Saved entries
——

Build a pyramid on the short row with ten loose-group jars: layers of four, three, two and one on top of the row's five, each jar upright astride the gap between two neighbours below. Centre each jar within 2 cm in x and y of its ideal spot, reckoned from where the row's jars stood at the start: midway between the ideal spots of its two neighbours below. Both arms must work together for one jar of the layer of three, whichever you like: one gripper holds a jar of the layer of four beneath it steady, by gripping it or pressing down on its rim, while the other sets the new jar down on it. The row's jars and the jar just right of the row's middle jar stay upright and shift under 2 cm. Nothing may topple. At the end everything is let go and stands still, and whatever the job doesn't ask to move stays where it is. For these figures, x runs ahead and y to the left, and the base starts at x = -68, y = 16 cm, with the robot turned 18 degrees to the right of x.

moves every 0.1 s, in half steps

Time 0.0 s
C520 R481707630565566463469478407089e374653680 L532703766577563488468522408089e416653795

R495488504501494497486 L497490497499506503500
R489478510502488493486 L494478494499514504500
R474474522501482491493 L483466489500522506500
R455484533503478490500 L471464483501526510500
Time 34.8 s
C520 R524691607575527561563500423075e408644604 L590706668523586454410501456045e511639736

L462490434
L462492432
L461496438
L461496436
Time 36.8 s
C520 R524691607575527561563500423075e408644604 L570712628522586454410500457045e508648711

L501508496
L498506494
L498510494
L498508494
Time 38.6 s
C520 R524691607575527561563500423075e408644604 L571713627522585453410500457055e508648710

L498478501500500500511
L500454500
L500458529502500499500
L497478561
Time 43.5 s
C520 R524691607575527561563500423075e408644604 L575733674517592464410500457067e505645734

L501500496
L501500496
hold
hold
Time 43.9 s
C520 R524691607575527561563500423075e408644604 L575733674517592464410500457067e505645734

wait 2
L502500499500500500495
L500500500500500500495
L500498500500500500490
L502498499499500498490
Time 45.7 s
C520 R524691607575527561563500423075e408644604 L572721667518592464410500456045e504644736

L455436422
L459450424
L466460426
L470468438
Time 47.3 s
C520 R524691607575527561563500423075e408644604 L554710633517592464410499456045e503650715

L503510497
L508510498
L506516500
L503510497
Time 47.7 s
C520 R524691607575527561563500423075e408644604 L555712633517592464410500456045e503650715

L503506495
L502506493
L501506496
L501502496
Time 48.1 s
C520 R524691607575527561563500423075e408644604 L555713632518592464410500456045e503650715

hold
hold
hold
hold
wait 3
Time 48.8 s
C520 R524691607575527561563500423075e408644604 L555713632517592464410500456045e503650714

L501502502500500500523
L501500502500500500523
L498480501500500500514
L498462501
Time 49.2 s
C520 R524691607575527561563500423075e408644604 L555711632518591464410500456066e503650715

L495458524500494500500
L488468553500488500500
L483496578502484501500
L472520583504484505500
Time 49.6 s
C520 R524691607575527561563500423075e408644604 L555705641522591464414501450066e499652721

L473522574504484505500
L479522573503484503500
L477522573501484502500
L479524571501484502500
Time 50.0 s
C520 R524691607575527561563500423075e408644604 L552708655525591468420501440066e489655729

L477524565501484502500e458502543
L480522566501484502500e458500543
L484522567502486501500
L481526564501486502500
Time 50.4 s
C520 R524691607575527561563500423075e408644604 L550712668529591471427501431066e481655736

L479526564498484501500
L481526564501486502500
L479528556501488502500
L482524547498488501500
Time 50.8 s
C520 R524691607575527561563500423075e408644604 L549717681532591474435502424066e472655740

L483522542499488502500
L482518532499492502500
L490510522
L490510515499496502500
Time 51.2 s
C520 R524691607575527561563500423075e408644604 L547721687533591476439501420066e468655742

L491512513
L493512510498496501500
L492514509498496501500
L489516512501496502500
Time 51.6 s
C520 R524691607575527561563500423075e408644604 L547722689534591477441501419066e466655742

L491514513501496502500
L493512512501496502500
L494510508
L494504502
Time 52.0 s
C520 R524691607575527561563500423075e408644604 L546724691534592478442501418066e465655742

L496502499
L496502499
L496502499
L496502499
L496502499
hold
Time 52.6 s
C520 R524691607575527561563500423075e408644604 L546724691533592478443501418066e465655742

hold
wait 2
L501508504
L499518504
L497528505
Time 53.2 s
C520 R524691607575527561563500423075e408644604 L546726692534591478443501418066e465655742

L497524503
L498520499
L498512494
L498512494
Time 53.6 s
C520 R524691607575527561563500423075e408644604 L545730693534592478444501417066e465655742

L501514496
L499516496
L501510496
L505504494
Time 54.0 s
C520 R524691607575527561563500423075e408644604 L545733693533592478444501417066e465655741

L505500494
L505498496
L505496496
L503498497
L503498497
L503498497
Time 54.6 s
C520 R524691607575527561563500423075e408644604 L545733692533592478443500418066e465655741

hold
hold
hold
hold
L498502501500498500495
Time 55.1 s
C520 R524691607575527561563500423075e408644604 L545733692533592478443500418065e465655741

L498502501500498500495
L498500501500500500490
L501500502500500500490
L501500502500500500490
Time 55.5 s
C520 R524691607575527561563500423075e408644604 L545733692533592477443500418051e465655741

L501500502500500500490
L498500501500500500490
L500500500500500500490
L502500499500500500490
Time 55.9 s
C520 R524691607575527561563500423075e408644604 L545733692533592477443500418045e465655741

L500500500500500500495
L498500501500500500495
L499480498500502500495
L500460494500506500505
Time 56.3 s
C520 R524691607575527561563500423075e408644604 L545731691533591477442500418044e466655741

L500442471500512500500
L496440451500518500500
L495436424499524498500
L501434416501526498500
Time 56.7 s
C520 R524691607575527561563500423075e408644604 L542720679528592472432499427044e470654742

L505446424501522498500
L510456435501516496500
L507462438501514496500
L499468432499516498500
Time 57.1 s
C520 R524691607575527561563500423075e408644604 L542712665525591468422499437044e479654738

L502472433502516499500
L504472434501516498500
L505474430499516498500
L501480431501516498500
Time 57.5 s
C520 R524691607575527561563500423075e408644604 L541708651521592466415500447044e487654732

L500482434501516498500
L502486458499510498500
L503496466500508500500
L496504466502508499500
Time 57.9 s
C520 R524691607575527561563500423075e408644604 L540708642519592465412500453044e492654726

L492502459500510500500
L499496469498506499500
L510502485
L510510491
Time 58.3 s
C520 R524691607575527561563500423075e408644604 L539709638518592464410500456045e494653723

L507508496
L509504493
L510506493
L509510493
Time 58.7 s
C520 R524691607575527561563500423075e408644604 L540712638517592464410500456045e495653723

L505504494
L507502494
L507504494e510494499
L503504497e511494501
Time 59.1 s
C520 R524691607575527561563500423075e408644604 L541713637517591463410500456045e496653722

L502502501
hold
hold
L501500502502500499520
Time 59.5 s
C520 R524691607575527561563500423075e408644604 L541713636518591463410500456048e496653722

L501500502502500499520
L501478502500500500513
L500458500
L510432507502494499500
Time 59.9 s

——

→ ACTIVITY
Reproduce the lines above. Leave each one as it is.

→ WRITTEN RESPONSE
Build a pyramid on the short row with ten loose-group jars: layers of four, three, two and one on top of the row's five, each jar upright astride the gap between two neighbours below. Centre each jar within 2 cm in x and y of its ideal spot, reckoned from where the row's jars stood at the start: midway between the ideal spots of its two neighbours below. Both arms must work together for one jar of the layer of three, whichever you like: one gripper holds a jar of the layer of four beneath it steady, by gripping it or pressing down on its rim, while the other sets the new jar down on it. The row's jars and the jar just right of the row's middle jar stay upright and shift under 2 cm. Nothing may topple. At the end everything is let go and stands still, and whatever the job doesn't ask to move stays where it is. For these figures, x runs ahead and y to the left, and the base starts at x = -68, y = 16 cm, with the robot turned 18 degrees to the right of x.

moves every 0.1 s, in half steps

Time 0.0 s
C520 R481707630565566463469478407089e374653680 L532703766577563488468522408089e416653795

R495488504501494497486 L497490497499506503500
R489478510502488493486 L494478494499514504500
R474474522501482491493 L483466489500522506500
R455484533503478490500 L471464483501526510500
Time 34.8 s
C520 R524691607575527561563500423075e408644604 L590706668523586454410501456045e511639736

L462490434
L462492432
L461496438
L461496436
Time 36.8 s
C520 R524691607575527561563500423075e408644604 L570712628522586454410500457045e508648711

L501508496
L498506494
L498510494
L498508494
Time 38.6 s
C520 R524691607575527561563500423075e408644604 L571713627522585453410500457055e508648710

L498478501500500500511
L500454500
L500458529502500499500
L497478561
Time 43.5 s
C520 R524691607575527561563500423075e408644604 L575733674517592464410500457067e505645734

L501500496
L501500496
hold
hold
Time 43.9 s
C520 R524691607575527561563500423075e408644604 L575733674517592464410500457067e505645734

wait 2
L502500499500500500495
L500500500500500500495
L500498500500500500490
L502498499499500498490
Time 45.7 s
C520 R524691607575527561563500423075e408644604 L572721667518592464410500456045e504644736

L455436422
L459450424
L466460426
L470468438
Time 47.3 s
C520 R524691607575527561563500423075e408644604 L554710633517592464410499456045e503650715

L503510497
L508510498
L506516500
L503510497
Time 47.7 s
C520 R524691607575527561563500423075e408644604 L555712633517592464410500456045e503650715

L503506495
L502506493
L501506496
L501502496
Time 48.1 s
C520 R524691607575527561563500423075e408644604 L555713632518592464410500456045e503650715

hold
hold
hold
hold
wait 3
Time 48.8 s
C520 R524691607575527561563500423075e408644604 L555713632517592464410500456045e503650714

L501502502500500500523
L501500502500500500523
L498480501500500500514
L498462501
Time 49.2 s
C520 R524691607575527561563500423075e408644604 L555711632518591464410500456066e503650715

L495458524500494500500
L488468553500488500500
L483496578502484501500
L472520583504484505500
Time 49.6 s
C520 R524691607575527561563500423075e408644604 L555705641522591464414501450066e499652721

L473522574504484505500
L479522573503484503500
L477522573501484502500
L479524571501484502500
Time 50.0 s
C520 R524691607575527561563500423075e408644604 L552708655525591468420501440066e489655729

L477524565501484502500e458502543
L480522566501484502500e458500543
L484522567502486501500
L481526564501486502500
Time 50.4 s
C520 R524691607575527561563500423075e408644604 L550712668529591471427501431066e481655736

L479526564498484501500
L481526564501486502500
L479528556501488502500
L482524547498488501500
Time 50.8 s
C520 R524691607575527561563500423075e408644604 L549717681532591474435502424066e472655740

L483522542499488502500
L482518532499492502500
L490510522
L490510515499496502500
Time 51.2 s
C520 R524691607575527561563500423075e408644604 L547721687533591476439501420066e468655742

L491512513
L493512510498496501500
L492514509498496501500
L489516512501496502500
Time 51.6 s
C520 R524691607575527561563500423075e408644604 L547722689534591477441501419066e466655742

L491514513501496502500
L493512512501496502500
L494510508
L494504502
Time 52.0 s
C520 R524691607575527561563500423075e408644604 L546724691534592478442501418066e465655742

L496502499
L496502499
L496502499
L496502499
L496502499
hold
Time 52.6 s
C520 R524691607575527561563500423075e408644604 L546724691533592478443501418066e465655742

hold
wait 2
L501508504
L499518504
L497528505
Time 53.2 s
C520 R524691607575527561563500423075e408644604 L546726692534591478443501418066e465655742

L497524503
L498520499
L498512494
L498512494
Time 53.6 s
C520 R524691607575527561563500423075e408644604 L545730693534592478444501417066e465655742

L501514496
L499516496
L501510496
L505504494
Time 54.0 s
C520 R524691607575527561563500423075e408644604 L545733693533592478444501417066e465655741

L505500494
L505498496
L505496496
L503498497
L503498497
L503498497
Time 54.6 s
C520 R524691607575527561563500423075e408644604 L545733692533592478443500418066e465655741

hold
hold
hold
hold
L498502501500498500495
Time 55.1 s
C520 R524691607575527561563500423075e408644604 L545733692533592478443500418065e465655741

L498502501500498500495
L498500501500500500490
L501500502500500500490
L501500502500500500490
Time 55.5 s
C520 R524691607575527561563500423075e408644604 L545733692533592477443500418051e465655741

L501500502500500500490
L498500501500500500490
L500500500500500500490
L502500499500500500490
Time 55.9 s
C520 R524691607575527561563500423075e408644604 L545733692533592477443500418045e465655741

L500500500500500500495
L498500501500500500495
L499480498500502500495
L500460494500506500505
Time 56.3 s
C520 R524691607575527561563500423075e408644604 L545731691533591477442500418044e466655741

L500442471500512500500
L496440451500518500500
L495436424499524498500
L501434416501526498500
Time 56.7 s
C520 R524691607575527561563500423075e408644604 L542720679528592472432499427044e470654742

L505446424501522498500
L510456435501516496500
L507462438501514496500
L499468432499516498500
Time 57.1 s
C520 R524691607575527561563500423075e408644604 L542712665525591468422499437044e479654738

L502472433502516499500
L504472434501516498500
L505474430499516498500
L501480431501516498500
Time 57.5 s
C520 R524691607575527561563500423075e408644604 L541708651521592466415500447044e487654732

L500482434501516498500
L502486458499510498500
L503496466500508500500
L496504466502508499500
Time 57.9 s
C520 R524691607575527561563500423075e408644604 L540708642519592465412500453044e492654726

L492502459500510500500
L499496469498506499500
L510502485
L510510491
Time 58.3 s
C520 R524691607575527561563500423075e408644604 L539709638518592464410500456045e494653723

L507508496
L509504493
L510506493
L509510493
Time 58.7 s
C520 R524691607575527561563500423075e408644604 L540712638517592464410500456045e495653723

L505504494
L507502494
L507504494e510494499
L503504497e511494501
Time 59.1 s
C520 R524691607575527561563500423075e408644604 L541713637517591463410500456045e496653722

L502502501
hold
hold
L501500502502500499520
Time 59.5 s
C520 R524691607575527561563500423075e408644604 L541713636518591463410500456048e496653722

L501500502502500499520
L501478502500500500513
L500458500
L510432507502494499500
Time 59.9 s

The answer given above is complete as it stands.